Des servitudes étendues et renforcées

Pour atteindre ses objectifs, l’équipe d’Anne Hidalgo renforce certains des outils existants et en crée de nouveaux. À commencer par le secteur de protection de l’habitation, élargi, qui couvre à présent 46% de la surface de la capitale. Presque tout l’ouest et le centre de la ville sont dorénavant concernés. Cette zone est soumise à un nouveau type de servitude dit « de mixité fonctionnelle ». Automatique sur les bâtiments neufs, celle-ci s’opère sur l’existant lors de restructurations lourdes, extensions, surélévations ou encore de changement de destination. Elle oblige l’utilisation de 11% de la surface à un usage de logements, le tout sans contrepartie de la part de la mairie. Le reste de Paris devra, quant à elle, respecter les servitudes de mixité sociale, un dispositif existant désormais étendu. Il impose une part minimale de logements sociaux (de 30% à 50% selon le niveau de déficit local) et s’applique aux programmes de logements neufs et anciens de plus de 500 mètres carrés SDP dans les mêmes conditions que la mixité fonctionnelle.

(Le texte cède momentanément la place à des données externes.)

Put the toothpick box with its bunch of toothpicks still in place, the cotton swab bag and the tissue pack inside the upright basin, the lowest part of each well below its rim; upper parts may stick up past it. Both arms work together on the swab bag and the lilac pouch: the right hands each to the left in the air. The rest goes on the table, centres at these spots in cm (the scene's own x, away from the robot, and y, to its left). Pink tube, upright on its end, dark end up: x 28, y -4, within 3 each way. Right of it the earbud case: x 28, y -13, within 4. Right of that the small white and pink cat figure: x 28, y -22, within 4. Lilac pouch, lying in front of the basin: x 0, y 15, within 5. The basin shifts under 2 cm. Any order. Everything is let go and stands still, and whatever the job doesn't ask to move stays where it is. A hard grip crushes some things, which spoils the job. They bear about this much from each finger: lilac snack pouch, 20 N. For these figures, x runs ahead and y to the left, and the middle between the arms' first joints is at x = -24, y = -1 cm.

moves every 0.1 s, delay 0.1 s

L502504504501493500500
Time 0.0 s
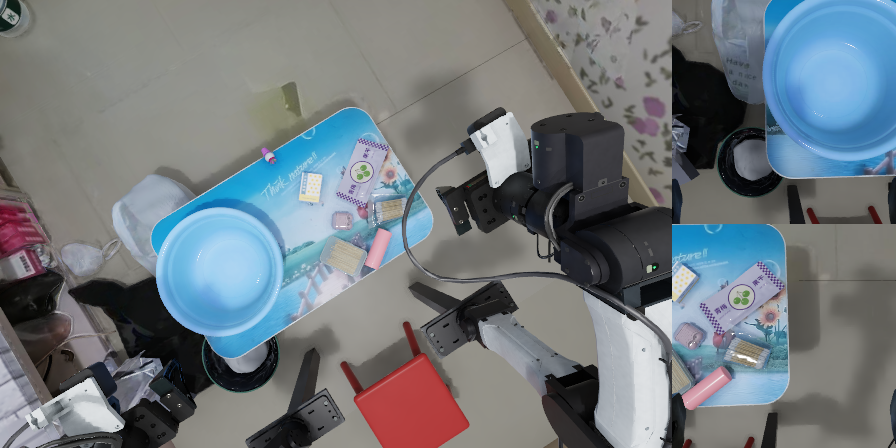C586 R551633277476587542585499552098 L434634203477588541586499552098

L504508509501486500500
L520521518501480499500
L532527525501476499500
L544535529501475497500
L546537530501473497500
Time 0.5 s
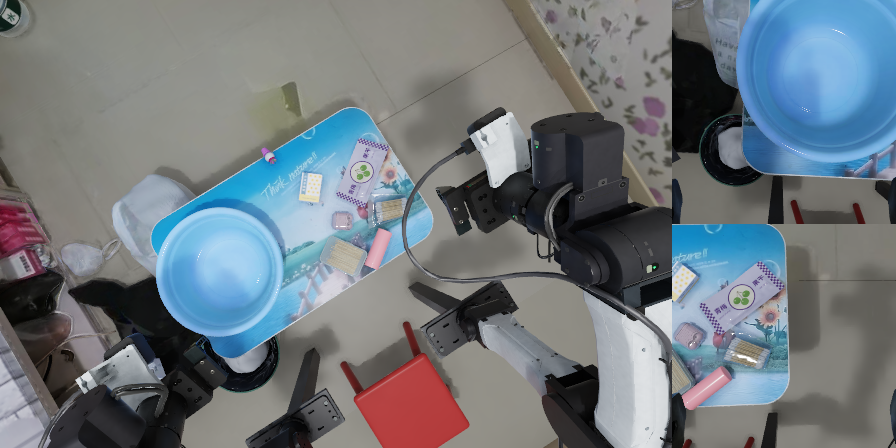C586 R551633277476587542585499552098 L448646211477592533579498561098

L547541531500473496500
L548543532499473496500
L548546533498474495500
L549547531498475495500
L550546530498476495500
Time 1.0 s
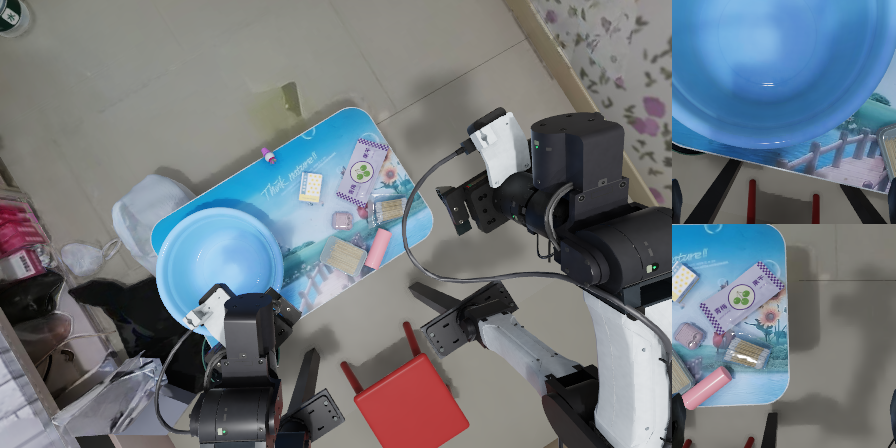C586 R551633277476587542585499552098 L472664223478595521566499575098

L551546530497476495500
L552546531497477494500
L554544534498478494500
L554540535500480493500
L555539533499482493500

Tout l’ouest et le centre de la ville sont dorénavant concernés

Dernier type de servitude, et pas des moindres : les emplacements réservés au logement, plus connus sous le nom de « pastillage », qui passent de 417 à 947 bâtiments désignés ! Plus contraignant que les deux autres, il permet à la ville d’imposer une part de logements et de logements sociaux (à 87%). Jusqu’ici la ville était très agressive sur son application du pastillage : pour 88% des projets, c’est une proportion de 100% de logements qui avait été imposée. Si le projet ne respecte pas ces demandes, il sera tout simplement refusé. Différence de taille avec les autres servitudes : le propriétaire peut faire jouer son droit de délaissement. Dans ce cas, si la capitale ne décide pas d’acquérir le bien dans les quinze mois, l’emplacement réservé est levé et le maintien à un usage de bureau reste possible.

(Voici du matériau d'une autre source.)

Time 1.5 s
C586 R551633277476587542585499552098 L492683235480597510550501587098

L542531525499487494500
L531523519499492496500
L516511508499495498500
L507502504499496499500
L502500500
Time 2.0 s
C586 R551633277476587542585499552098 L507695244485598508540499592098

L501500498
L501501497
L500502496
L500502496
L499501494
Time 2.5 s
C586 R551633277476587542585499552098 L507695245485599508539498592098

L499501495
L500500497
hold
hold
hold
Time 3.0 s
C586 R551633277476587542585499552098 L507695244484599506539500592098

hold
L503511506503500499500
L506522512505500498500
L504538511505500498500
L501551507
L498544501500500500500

Un Urbascore qui oblige à faire mieux

Autre mécanisme majeur introduit par ce PLU bioclimatique, l’Urbascore. Derrière ce nom inspiré du fameux Nutri-score des aliments, se cachent une obligation de surperformance particulièrement ambitieuse et une volonté de favoriser les projets les plus à la pointe sur les sujets environnementaux et sociaux. En pratique, cela se traduit par la mise en place de neuf critères de surperformance dans trois catégories : "biodiversité et environnement", "programmation et efficacité" et "mobilités". Pour être accepté, le projet devra a minima faire mieux dans trois d’entre eux. Des voies de sortie devraient être mises en place en cas de non-conformité. Emmanuel Grégoire, premier adjoint en charge de l’urbanisme à la Mairie de Paris déclare ainsi qu’un promoteur pourra "s’engager en parallèle à cofinancer la rénovation thermique d’un bâtiment" s’il ne peut valider les critères de l’Urbascore.

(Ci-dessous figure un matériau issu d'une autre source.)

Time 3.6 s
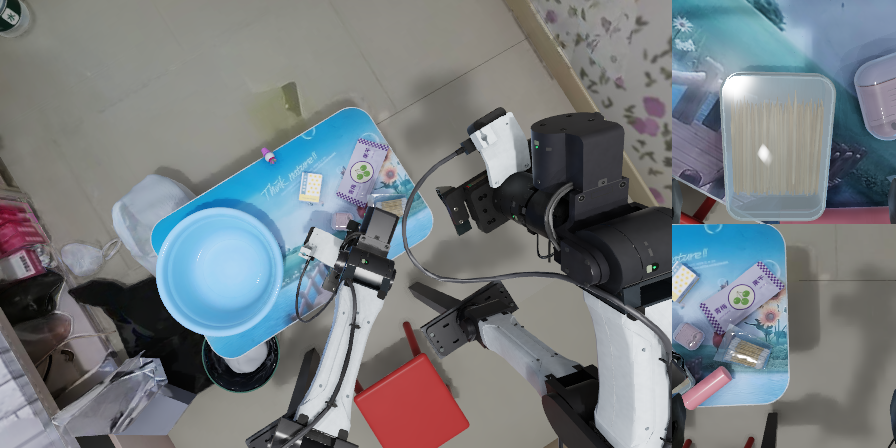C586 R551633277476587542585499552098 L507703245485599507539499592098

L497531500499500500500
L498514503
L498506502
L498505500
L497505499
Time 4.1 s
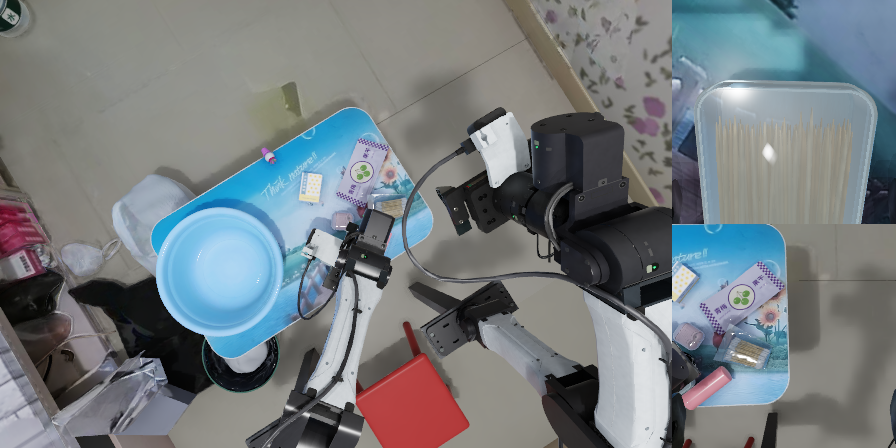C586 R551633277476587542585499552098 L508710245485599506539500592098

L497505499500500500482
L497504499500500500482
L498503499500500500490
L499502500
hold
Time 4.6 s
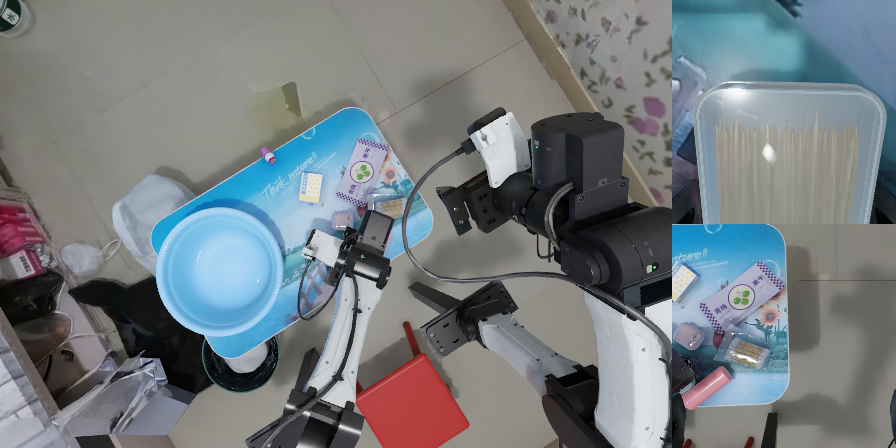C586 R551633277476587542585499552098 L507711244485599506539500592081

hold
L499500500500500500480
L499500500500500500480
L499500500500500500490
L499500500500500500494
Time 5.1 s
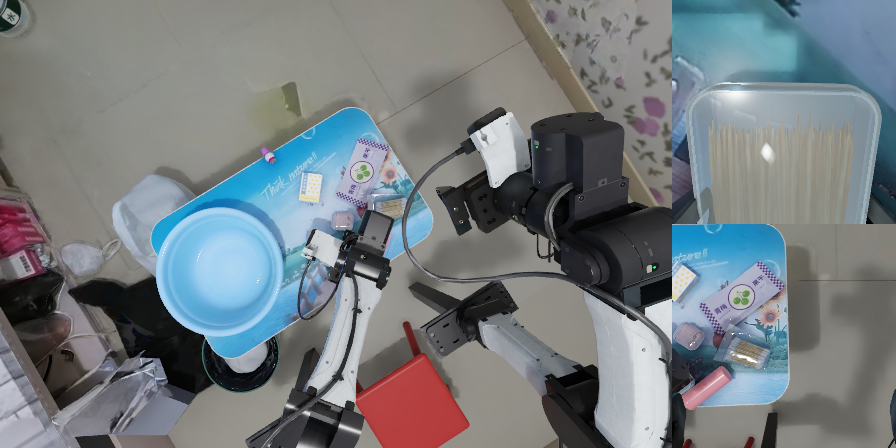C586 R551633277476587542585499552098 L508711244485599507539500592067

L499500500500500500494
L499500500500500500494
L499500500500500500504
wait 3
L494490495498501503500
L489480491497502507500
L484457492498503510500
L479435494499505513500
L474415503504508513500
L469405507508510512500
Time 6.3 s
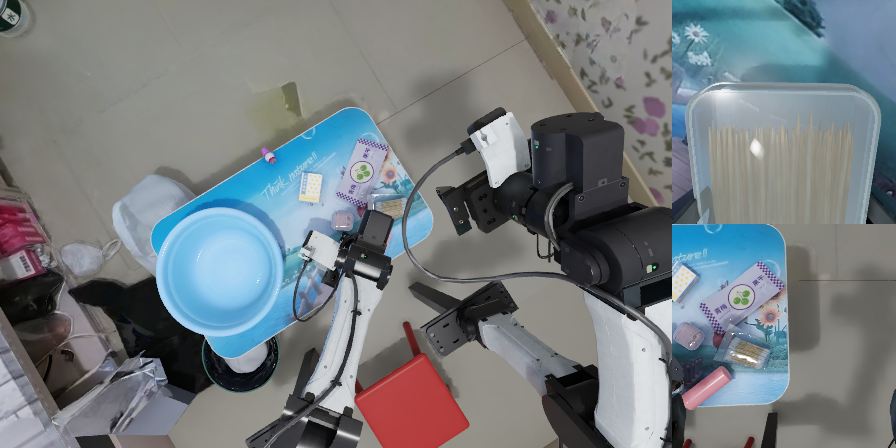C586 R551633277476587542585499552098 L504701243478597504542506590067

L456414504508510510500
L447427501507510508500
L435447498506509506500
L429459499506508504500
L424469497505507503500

Pas encore là, mais il se fait déjà sentir

Bien que sa mise en place soit prévue au plus tôt à l’horizon 2025, ce nouveau PLU possède déjà un impact réel sur les projets et la valeur des biens. Si des ajustements à la marge sont toujours possibles à l’issue de l’enquête publique, il est peu probable que les mesures phares changent. Sa réalité est d’autant plus prégnante que la mairie peut déjà surseoir à statuer les demandes de certificat d’urbanisme déposées en ce moment. Pas grand intérêt donc à tenter de faire valider dès aujourd’hui un projet qui n’aurait pas été validé par le PLU à venir.

Si nous n’abordons ici que le prisme de l’immobilier de bureau, il faut bien garder à l’esprit que les évolutions évoquées ici ne représentent qu’une fraction des changements apportés par ce PLU bioclimatique qui se profile donc comme une nouvelle ère pour l’univers immobilier parisien.